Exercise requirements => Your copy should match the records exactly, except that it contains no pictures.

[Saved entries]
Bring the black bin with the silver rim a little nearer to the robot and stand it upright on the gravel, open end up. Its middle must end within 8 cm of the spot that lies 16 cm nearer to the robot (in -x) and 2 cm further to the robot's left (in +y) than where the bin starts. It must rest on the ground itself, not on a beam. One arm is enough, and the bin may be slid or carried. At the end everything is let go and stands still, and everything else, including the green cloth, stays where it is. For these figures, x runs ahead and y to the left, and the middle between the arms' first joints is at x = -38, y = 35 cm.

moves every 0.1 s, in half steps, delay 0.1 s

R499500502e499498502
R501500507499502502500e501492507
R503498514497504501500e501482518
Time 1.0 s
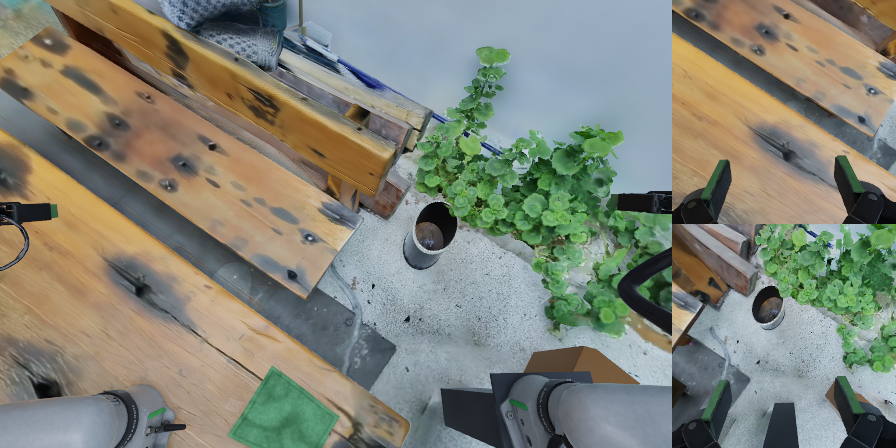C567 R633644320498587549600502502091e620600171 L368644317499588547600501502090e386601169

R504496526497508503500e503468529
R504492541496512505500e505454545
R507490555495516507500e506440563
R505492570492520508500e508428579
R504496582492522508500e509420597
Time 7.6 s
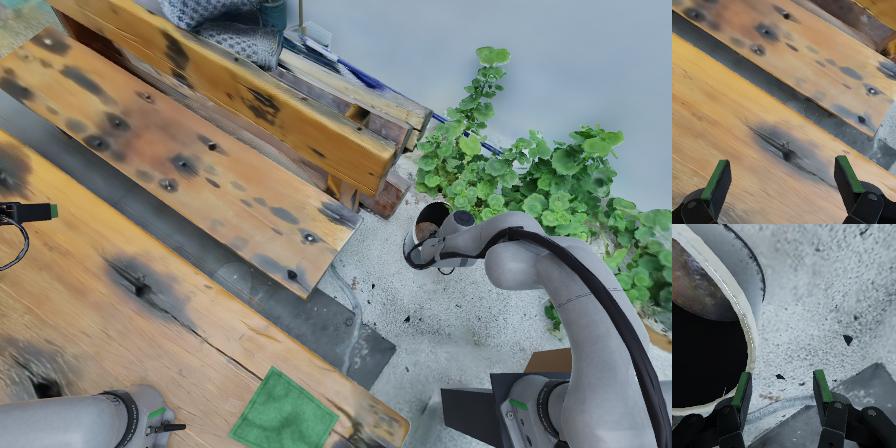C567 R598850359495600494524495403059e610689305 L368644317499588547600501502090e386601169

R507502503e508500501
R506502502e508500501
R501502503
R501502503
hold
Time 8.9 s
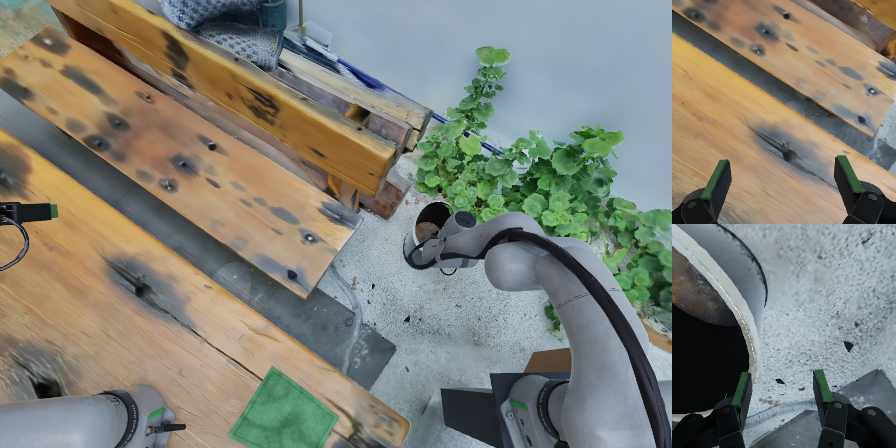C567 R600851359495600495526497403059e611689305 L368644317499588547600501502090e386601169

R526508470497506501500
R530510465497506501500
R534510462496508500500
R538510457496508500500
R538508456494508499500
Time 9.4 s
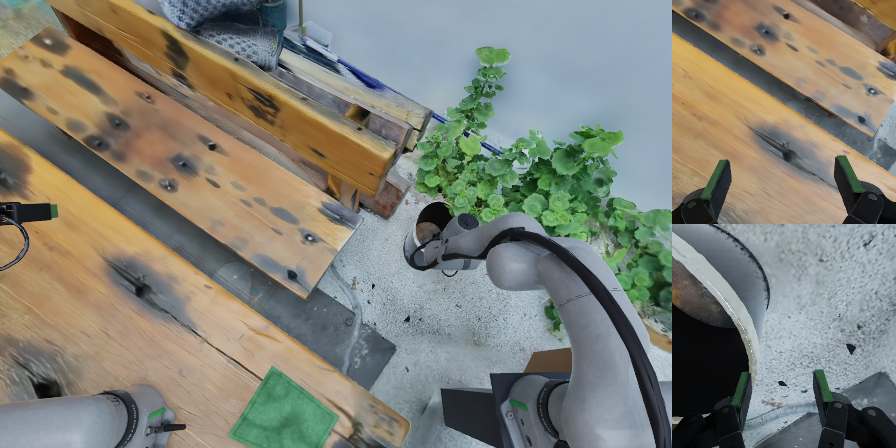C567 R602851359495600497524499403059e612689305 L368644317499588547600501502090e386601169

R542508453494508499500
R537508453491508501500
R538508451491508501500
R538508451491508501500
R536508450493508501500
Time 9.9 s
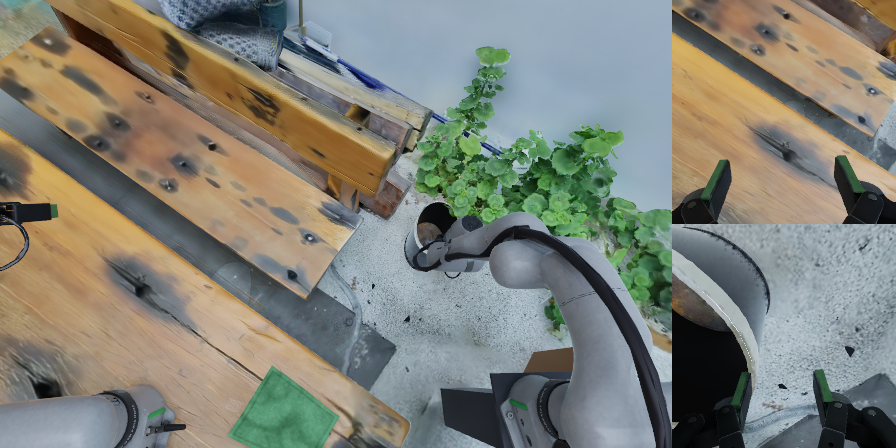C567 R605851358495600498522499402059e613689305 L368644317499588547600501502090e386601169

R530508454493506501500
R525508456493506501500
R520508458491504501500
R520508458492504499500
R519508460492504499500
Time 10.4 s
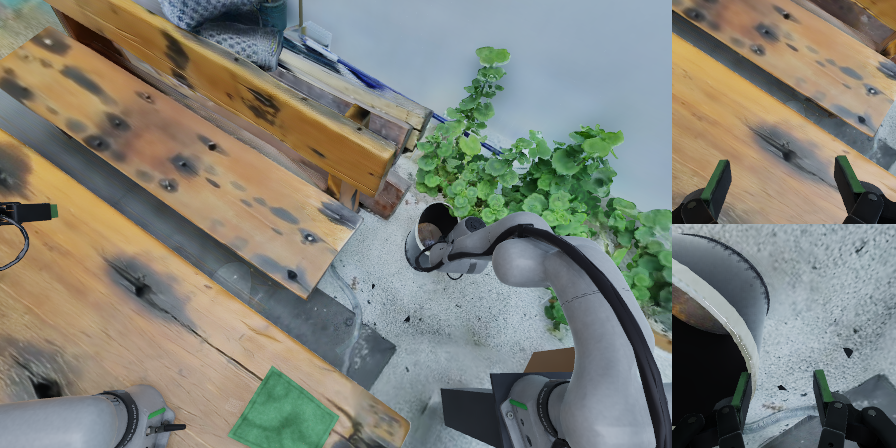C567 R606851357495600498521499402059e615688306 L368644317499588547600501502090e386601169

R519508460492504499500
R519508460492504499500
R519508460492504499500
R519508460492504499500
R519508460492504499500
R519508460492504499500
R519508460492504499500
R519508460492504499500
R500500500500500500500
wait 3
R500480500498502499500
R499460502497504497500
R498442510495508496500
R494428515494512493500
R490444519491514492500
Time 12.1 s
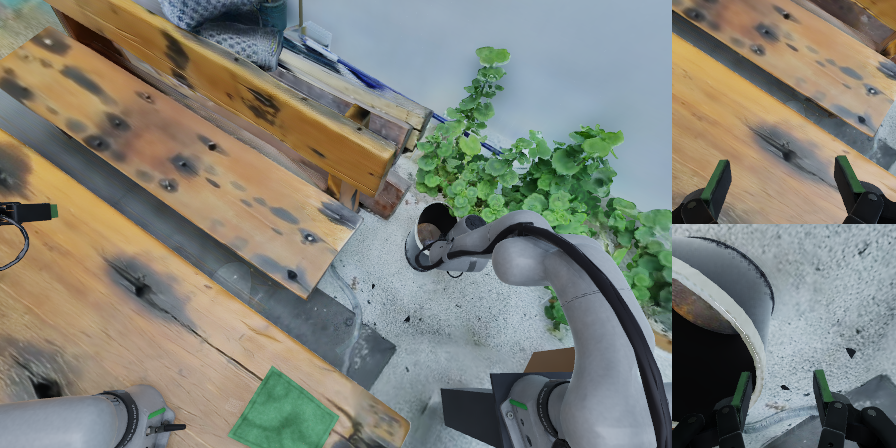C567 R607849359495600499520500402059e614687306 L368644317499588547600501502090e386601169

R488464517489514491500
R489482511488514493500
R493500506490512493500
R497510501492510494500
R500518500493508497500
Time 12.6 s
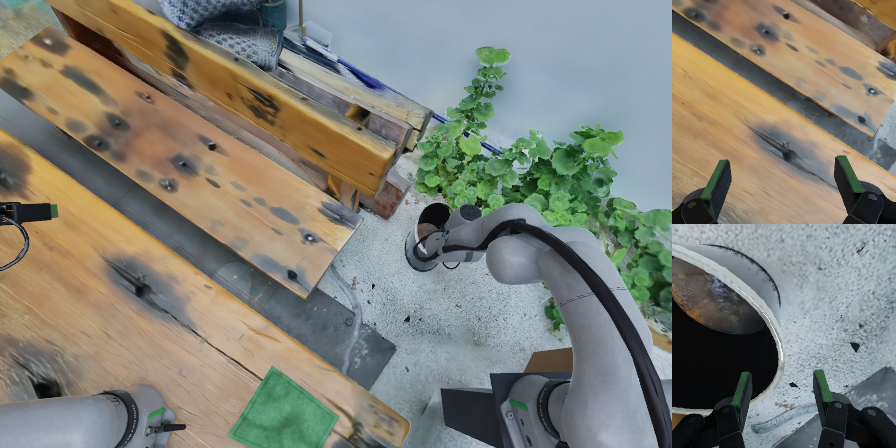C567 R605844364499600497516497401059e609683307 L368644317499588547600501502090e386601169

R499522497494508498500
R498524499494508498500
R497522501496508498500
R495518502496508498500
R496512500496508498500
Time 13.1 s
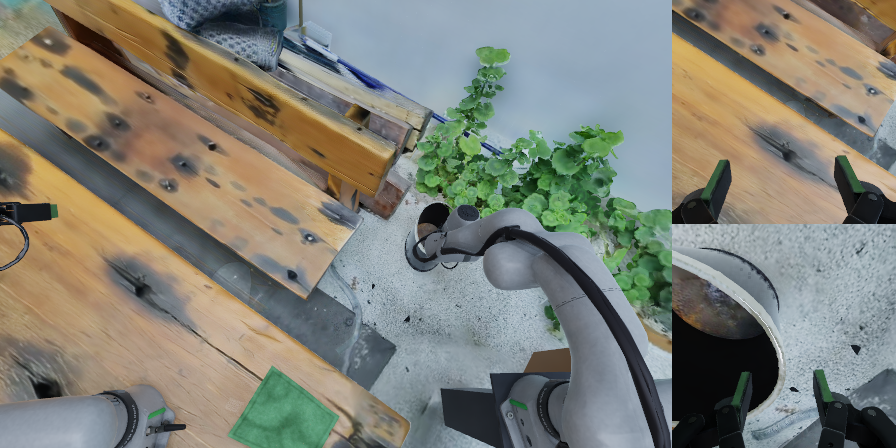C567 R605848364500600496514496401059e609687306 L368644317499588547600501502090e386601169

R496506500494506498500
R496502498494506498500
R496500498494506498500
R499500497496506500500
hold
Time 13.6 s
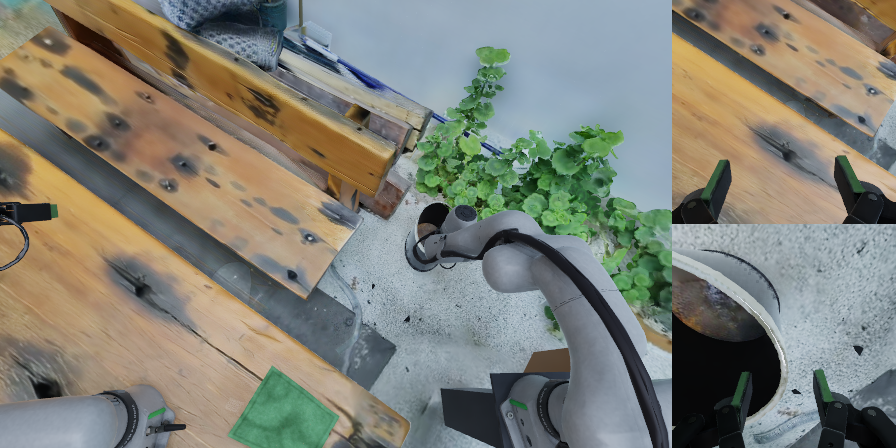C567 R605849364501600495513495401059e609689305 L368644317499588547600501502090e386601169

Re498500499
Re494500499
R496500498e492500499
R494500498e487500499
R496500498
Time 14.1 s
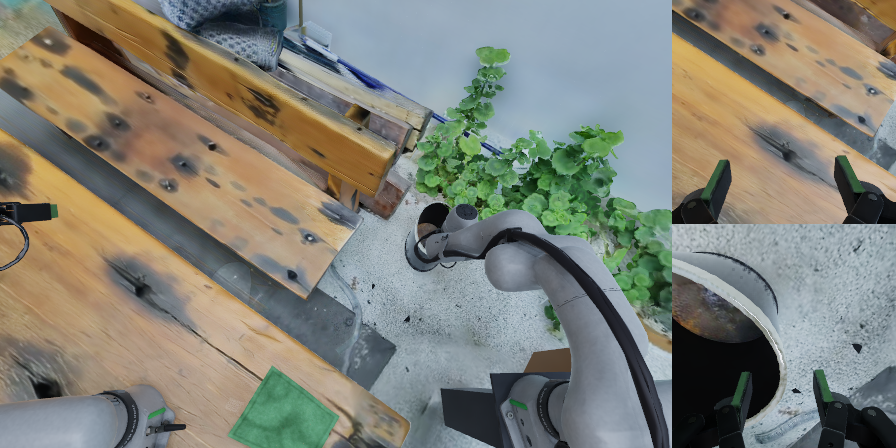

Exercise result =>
Bring the black bin with the silver rim a little nearer to the robot and stand it upright on the gravel, open end up. Its middle must end within 8 cm of the spot that lies 16 cm nearer to the robot (in -x) and 2 cm further to the robot's left (in +y) than where the bin starts. It must rest on the ground itself, not on a beam. One arm is enough, and the bin may be slid or carried. At the end everything is let go and stands still, and everything else, including the green cloth, stays where it is. For these figures, x runs ahead and y to the left, and the middle between the arms' first joints is at x = -38, y = 35 cm.

moves every 0.1 s, in half steps, delay 0.1 s

R499500502e499498502
R501500507499502502500e501492507
R503498514497504501500e501482518
Time 1.0 s
C567 R633644320498587549600502502091e620600171 L368644317499588547600501502090e386601169

R504496526497508503500e503468529
R504492541496512505500e505454545
R507490555495516507500e506440563
R505492570492520508500e508428579
R504496582492522508500e509420597
Time 7.6 s
C567 R598850359495600494524495403059e610689305 L368644317499588547600501502090e386601169

R507502503e508500501
R506502502e508500501
R501502503
R501502503
hold
Time 8.9 s
C567 R600851359495600495526497403059e611689305 L368644317499588547600501502090e386601169

R526508470497506501500
R530510465497506501500
R534510462496508500500
R538510457496508500500
R538508456494508499500
Time 9.4 s
C567 R602851359495600497524499403059e612689305 L368644317499588547600501502090e386601169

R542508453494508499500
R537508453491508501500
R538508451491508501500
R538508451491508501500
R536508450493508501500
Time 9.9 s
C567 R605851358495600498522499402059e613689305 L368644317499588547600501502090e386601169

R530508454493506501500
R525508456493506501500
R520508458491504501500
R520508458492504499500
R519508460492504499500
Time 10.4 s
C567 R606851357495600498521499402059e615688306 L368644317499588547600501502090e386601169

R519508460492504499500
R519508460492504499500
R519508460492504499500
R519508460492504499500
R519508460492504499500
R519508460492504499500
R519508460492504499500
R519508460492504499500
R500500500500500500500
wait 3
R500480500498502499500
R499460502497504497500
R498442510495508496500
R494428515494512493500
R490444519491514492500
Time 12.1 s
C567 R607849359495600499520500402059e614687306 L368644317499588547600501502090e386601169

R488464517489514491500
R489482511488514493500
R493500506490512493500
R497510501492510494500
R500518500493508497500
Time 12.6 s
C567 R605844364499600497516497401059e609683307 L368644317499588547600501502090e386601169

R499522497494508498500
R498524499494508498500
R497522501496508498500
R495518502496508498500
R496512500496508498500
Time 13.1 s
C567 R605848364500600496514496401059e609687306 L368644317499588547600501502090e386601169

R496506500494506498500
R496502498494506498500
R496500498494506498500
R499500497496506500500
hold
Time 13.6 s
C567 R605849364501600495513495401059e609689305 L368644317499588547600501502090e386601169

Re498500499
Re494500499
R496500498e492500499
R494500498e487500499
R496500498
Time 14.1 s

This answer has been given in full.